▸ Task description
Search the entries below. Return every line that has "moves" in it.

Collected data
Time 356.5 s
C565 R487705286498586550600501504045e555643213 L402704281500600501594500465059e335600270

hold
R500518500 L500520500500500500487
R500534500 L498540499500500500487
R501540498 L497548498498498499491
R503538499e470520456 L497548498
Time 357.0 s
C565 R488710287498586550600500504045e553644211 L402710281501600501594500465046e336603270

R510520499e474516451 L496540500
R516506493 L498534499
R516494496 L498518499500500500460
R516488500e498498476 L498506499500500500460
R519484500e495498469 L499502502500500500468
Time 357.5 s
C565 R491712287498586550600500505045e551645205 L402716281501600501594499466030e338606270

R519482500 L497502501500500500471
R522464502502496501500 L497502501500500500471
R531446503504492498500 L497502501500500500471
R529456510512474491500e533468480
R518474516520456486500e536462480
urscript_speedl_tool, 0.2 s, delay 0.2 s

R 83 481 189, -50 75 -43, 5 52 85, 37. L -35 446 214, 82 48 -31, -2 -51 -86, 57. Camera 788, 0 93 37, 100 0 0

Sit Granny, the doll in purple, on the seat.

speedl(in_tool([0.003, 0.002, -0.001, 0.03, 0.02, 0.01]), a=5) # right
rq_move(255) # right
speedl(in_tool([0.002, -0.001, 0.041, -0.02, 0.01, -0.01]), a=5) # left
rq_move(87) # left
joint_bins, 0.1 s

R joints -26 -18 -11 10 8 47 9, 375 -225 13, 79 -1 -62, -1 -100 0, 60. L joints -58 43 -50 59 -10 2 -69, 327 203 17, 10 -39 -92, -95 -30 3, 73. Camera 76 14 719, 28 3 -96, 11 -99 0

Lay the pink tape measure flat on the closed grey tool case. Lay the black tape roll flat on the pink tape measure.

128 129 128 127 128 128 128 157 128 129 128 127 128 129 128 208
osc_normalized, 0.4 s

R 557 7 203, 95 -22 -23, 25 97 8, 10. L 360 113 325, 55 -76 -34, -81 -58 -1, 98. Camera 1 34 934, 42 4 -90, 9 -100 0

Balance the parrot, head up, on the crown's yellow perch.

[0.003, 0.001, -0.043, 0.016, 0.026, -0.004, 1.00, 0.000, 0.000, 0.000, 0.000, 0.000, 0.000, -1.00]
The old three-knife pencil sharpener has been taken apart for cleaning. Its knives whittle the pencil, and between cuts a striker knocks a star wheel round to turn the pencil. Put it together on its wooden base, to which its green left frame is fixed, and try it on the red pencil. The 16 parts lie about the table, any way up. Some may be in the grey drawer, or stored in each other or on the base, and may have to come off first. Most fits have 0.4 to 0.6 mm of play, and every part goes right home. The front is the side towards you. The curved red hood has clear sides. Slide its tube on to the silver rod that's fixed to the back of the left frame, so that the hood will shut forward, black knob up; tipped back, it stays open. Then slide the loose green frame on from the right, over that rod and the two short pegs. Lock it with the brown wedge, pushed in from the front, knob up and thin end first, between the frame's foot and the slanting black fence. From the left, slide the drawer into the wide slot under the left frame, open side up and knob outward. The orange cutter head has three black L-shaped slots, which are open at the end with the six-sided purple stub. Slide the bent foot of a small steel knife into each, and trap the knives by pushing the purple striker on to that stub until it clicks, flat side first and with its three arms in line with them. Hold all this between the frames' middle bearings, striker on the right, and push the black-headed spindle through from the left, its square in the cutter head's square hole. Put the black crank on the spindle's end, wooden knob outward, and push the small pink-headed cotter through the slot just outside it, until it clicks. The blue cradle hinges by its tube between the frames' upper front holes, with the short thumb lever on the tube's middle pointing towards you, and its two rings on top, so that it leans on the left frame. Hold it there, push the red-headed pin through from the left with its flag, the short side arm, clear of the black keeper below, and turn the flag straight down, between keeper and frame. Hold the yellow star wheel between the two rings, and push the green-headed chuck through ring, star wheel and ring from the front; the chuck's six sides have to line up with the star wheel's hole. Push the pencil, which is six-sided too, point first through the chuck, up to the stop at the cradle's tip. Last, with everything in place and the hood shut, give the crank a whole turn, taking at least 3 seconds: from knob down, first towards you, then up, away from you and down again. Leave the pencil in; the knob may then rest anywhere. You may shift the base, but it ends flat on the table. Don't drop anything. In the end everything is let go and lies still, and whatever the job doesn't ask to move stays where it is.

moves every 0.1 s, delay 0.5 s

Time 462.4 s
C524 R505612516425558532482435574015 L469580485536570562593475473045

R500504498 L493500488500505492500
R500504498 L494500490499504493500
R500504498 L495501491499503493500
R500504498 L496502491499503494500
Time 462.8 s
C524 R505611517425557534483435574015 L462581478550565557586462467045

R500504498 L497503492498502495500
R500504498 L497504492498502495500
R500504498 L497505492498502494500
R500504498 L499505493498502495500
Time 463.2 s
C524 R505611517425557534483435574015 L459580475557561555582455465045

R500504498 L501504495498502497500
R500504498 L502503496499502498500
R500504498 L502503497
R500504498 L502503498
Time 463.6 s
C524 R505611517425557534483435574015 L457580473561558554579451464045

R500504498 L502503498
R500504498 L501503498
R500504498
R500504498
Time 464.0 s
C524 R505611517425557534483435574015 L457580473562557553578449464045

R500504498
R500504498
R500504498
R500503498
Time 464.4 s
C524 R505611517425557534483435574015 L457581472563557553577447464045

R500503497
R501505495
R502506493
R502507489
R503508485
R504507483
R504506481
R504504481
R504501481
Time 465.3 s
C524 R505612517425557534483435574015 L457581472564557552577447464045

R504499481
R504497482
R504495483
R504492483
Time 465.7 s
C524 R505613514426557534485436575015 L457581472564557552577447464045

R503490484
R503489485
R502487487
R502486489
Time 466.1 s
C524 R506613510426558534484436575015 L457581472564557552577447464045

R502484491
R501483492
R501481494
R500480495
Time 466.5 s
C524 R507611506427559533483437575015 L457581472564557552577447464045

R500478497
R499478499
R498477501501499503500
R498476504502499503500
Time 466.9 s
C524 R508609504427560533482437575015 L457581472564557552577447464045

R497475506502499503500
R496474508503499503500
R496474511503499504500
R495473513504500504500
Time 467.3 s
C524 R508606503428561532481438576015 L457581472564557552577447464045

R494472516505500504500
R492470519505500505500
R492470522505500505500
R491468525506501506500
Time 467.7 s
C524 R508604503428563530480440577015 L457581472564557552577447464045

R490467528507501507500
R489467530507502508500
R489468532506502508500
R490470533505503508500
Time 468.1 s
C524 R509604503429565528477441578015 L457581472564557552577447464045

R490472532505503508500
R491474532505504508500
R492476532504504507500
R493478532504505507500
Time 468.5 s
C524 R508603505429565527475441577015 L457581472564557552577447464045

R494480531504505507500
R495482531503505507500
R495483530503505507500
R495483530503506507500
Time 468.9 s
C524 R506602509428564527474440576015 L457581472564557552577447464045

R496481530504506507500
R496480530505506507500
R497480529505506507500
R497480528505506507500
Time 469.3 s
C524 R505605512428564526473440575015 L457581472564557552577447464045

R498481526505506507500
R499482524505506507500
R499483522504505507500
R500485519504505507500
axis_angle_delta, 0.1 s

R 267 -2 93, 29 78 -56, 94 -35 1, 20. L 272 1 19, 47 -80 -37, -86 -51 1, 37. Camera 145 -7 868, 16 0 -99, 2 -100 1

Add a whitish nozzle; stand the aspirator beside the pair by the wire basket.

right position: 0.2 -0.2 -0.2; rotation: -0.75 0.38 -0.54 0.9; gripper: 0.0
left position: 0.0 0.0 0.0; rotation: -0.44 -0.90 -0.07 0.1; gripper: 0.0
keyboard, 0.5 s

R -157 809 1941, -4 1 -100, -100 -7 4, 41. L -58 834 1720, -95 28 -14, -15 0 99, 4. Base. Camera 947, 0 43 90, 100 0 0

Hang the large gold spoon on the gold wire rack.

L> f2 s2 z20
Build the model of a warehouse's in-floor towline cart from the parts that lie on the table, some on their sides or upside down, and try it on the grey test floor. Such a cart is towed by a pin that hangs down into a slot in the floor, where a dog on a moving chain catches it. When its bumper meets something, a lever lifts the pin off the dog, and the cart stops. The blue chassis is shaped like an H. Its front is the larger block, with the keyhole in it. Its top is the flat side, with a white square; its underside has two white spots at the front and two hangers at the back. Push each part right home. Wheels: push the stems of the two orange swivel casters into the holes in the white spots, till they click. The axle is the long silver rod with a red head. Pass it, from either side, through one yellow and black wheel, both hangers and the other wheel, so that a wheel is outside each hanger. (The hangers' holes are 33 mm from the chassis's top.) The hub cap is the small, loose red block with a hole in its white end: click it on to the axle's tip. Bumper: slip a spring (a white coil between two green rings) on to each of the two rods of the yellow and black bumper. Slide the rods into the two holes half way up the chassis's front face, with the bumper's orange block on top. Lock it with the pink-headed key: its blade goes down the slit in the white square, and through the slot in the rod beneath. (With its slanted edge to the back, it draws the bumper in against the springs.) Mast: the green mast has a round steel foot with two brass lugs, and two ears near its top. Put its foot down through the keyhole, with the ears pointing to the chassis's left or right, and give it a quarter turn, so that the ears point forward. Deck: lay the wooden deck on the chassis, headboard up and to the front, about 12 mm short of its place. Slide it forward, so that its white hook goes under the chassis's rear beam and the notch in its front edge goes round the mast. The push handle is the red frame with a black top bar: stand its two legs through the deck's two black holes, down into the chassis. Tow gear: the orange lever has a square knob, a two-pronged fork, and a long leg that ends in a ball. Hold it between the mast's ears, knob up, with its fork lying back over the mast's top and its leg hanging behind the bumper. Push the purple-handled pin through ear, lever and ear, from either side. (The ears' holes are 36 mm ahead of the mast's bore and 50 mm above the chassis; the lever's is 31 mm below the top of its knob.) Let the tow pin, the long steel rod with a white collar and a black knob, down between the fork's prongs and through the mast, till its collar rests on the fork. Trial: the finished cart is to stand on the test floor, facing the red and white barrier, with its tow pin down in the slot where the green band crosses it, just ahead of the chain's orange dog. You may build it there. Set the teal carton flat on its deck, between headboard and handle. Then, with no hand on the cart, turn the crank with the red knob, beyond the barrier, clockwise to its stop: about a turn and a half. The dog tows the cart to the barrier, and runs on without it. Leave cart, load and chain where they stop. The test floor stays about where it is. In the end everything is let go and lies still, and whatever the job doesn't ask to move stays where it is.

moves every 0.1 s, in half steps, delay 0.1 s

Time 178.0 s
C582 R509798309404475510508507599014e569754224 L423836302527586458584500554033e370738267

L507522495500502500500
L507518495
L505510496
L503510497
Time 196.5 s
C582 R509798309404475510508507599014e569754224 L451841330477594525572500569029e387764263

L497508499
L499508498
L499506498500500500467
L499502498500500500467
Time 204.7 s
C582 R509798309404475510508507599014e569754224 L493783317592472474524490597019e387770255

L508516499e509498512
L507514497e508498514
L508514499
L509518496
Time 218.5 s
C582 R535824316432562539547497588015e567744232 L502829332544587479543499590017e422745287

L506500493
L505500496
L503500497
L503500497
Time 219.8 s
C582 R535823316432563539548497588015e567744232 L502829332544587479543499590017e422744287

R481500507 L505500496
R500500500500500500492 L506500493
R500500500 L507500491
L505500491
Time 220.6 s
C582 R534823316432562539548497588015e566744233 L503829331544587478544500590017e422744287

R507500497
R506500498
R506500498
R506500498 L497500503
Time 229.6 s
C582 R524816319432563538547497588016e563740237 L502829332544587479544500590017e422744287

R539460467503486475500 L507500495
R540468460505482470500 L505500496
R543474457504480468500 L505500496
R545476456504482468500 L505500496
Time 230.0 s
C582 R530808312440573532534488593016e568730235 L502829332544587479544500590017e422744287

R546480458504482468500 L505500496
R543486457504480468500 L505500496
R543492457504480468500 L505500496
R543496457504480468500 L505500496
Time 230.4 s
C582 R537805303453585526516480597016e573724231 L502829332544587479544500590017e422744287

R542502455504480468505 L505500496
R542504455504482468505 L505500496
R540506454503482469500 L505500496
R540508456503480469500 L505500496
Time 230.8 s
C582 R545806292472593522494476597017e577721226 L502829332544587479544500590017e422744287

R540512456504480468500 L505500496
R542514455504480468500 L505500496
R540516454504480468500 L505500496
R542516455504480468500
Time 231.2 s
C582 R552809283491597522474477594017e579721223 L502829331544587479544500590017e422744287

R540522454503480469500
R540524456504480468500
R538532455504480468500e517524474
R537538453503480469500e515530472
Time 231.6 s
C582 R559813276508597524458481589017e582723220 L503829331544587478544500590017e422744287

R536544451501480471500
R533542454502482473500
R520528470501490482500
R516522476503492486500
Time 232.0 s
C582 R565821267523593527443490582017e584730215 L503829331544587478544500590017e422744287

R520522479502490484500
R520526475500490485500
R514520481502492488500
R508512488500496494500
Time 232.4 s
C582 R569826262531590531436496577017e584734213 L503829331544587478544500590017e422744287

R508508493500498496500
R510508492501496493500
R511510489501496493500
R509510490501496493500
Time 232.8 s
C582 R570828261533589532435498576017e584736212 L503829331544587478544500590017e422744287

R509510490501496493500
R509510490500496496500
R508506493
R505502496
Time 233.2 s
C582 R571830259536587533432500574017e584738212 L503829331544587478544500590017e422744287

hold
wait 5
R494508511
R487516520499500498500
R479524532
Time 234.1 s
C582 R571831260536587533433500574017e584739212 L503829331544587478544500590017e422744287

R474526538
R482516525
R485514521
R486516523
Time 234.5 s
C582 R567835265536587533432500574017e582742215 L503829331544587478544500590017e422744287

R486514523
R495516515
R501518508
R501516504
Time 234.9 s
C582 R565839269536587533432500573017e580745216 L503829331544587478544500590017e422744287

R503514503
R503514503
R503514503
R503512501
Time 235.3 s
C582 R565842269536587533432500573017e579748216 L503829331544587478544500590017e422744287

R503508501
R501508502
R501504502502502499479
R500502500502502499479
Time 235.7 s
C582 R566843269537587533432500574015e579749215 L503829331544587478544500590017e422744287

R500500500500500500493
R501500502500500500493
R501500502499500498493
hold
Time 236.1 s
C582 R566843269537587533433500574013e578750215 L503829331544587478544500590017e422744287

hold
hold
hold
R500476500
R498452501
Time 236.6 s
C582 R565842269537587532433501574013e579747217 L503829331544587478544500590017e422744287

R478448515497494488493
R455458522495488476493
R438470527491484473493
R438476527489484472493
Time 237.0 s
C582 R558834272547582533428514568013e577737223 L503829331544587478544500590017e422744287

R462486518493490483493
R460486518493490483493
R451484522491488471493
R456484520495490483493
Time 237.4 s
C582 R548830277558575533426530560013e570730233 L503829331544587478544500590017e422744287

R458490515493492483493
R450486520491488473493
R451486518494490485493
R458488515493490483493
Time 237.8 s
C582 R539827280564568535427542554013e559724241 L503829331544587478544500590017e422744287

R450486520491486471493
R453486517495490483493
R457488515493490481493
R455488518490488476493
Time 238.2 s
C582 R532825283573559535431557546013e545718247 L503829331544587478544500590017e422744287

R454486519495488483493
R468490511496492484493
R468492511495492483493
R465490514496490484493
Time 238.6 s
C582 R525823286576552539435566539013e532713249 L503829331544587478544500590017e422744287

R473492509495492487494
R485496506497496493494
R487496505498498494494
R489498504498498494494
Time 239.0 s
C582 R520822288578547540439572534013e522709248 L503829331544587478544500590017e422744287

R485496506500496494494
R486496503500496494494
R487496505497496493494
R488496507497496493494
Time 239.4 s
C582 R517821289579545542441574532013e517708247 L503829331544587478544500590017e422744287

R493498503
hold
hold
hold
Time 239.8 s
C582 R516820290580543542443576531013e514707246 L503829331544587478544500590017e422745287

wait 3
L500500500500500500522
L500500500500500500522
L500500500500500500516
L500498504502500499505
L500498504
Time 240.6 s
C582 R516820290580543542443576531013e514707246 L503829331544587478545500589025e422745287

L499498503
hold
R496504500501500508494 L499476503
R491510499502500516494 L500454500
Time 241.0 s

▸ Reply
moves every 0.1 s, delay 0.5 s
moves every 0.1 s, in half steps, delay 0.1 s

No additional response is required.